А потом много раз было пионерское лето, были двухдневные и трёхдневные походы по лесам и долам с привалами и ночёвками на лесных опушках, со встречами рассвета и ночными кострами. Лес вошёл в мою детскую душу, большой, шевелящийся, всегда влекущий к себе, с такой упоительной в жару прохладой, с пересвистом и перешёптыванием птиц и ночными цикадами, с несмолкаемым шёпотом листьев и шумным шорохом роскошных вершин… Но это был летний лес. Другого я не знала. Нет, ну конечно, я видела Саврасова, и Шишкина и знала множество стихотворений о русской зиме, и Пушкина, и Вяземского, и Некрасова. Но сама я не была в зимнем лесу. Я иду по нему сейчас с лучшими на целом свете (я не шучу) спутниками и пытаюсь им сформулировать то, что я чувствую. Они оба очень внимательны к тому, что я говорю, они меня слышат. И у нас завязывается разговор о том, что летний лес – это буйство земной плоти, а красота зимнего с мрачной зеленью хвои, с таинственными тенями, с длинными рядами один к одному стройных стволов, с полупрозрачными, как бы навек застывшими ветвями и уходящими высоко в небо замершими вершинами – эта красота гораздо более величественна и духовна.

В лесу очень тихо. Какое-то, кажется, у Тютчева есть, «всемирное молчание». Ни звука… Мне приходит на ум: «Тишина, ты – лучшее // Из всего, что слышал» .
– Это Пастернак, – говорю я, как бы оправдываясь, и замолкаю.
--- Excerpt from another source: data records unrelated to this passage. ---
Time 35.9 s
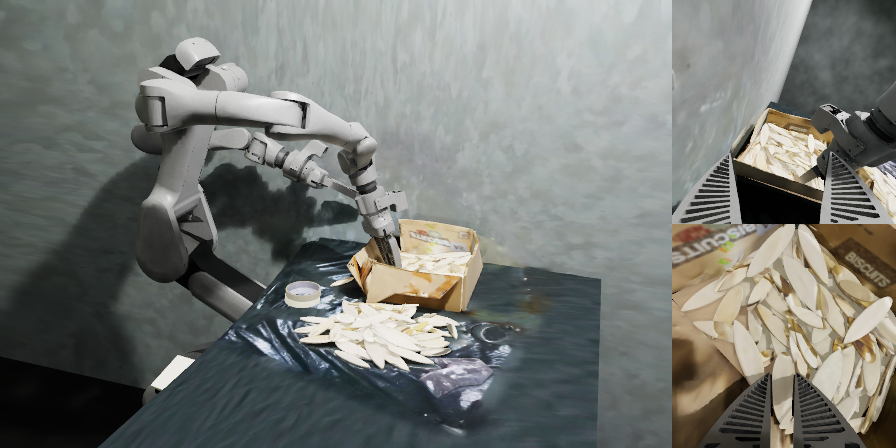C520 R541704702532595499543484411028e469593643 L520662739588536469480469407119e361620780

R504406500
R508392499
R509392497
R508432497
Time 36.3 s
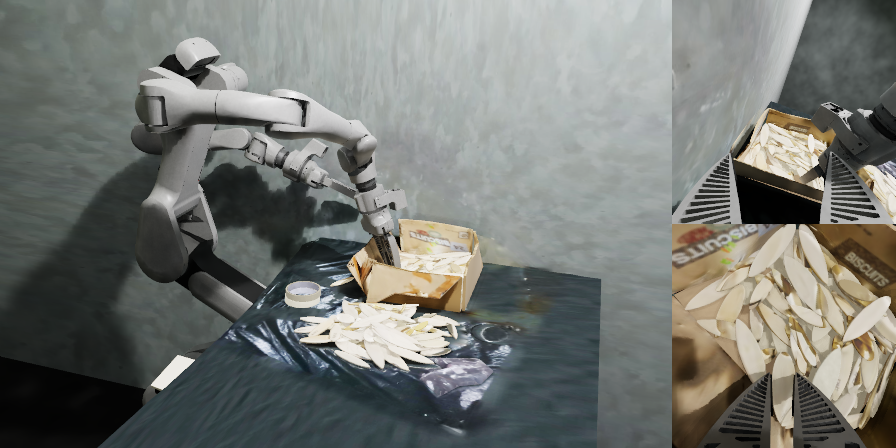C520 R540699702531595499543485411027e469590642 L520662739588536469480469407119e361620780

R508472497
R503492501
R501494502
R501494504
И мы все молчим. Каждый о своём. Начинает слегка темнеть. И вдруг проглянуло солнышко. Как я это люблю! Сквозь серые клочья безрадостного зимнего неба оно пробивалось, наверное, с большим трудом и осветило верхи деревьев, и вот уже стали видны в глубине стволов какие-то странные, искоса озарённые полянки. Но и это ещё не всё: я запрокидываю голову и вижу, как на западе неба, из-под свинцово-серой громадины вынырнуло солнце, почти целиком, и, как бы празднуя победу над холодом и серым цветом, разбрасывает повсюду сияющие лучи. И нам достаётся. Правда, они не греют, но зато как ласковы! И всё мгновенно выступает из мрака и оживает. Всё заиграло. Я видела что-то наподобие этого и в городе, но сейчас, когда идёшь по широкой лесной тропе из Архангельского куда-то, неизвестно куда, и молчишь, и не торопишься, всё выглядит невероятно, всё так ёмко, полнокровно… Ведь надо же, только что, буквально только-только, был суровый чёрно-белый пейзаж, такая чёткая, чеканная графика. Но стоило только вспыхнуть жёлтому солнцу, как откуда-то появилось на небе, рядом со свинцово-серым и синим, дымчато-голубое и бледно-розовое. И как же это красиво, как живописно! Ещё минута, ну две, три – и всё, конечно же, закончится. Я наблюдаю, как медленно бледнеют солнечные пятна на дороге и в глубине леса, как постепенно тает солнце на ветвях и вершинах деревьев. Это оно заходит, уже почти зашло за тёмную тучу, только краешек его светится. Небо потемнело, и на нём, как бы вырвавшись из-под гнёта, отчётливо пролегли расходящиеся полосы прощального солнечного света. А на земле в связи со всем этим какое-то странное освещение – призрачное, неправдоподобное…

Но вот последние лучи исчезают – солнца больше нет, нет как нет. Ну и что ж? Ведь оно было, оно просияло, оно обласкало всё вокруг. Его совсем неожиданное, непрошеное даже, такое внезапное явление я воспринимаю как добрый знак, как свою личную удачу или вознаграждение (разумеется, авансом) за что-то хорошее, что ещё сделаю когда-нибудь.
Сумерки сгущаются. Впереди едва различимы какие-то небольшие сооружения, дома. Мне говорят, что это железнодорожная станция Опалиха. Сколько же мы протопали? Наверное, километров пять или шесть, не меньше. В буфете около станции подкрепились бутербродами и кофе. Мне ещё купили пирожное, песочное, какое-то очень вкусное. Мне, конечно, показалось, что я такого отродясь не ела.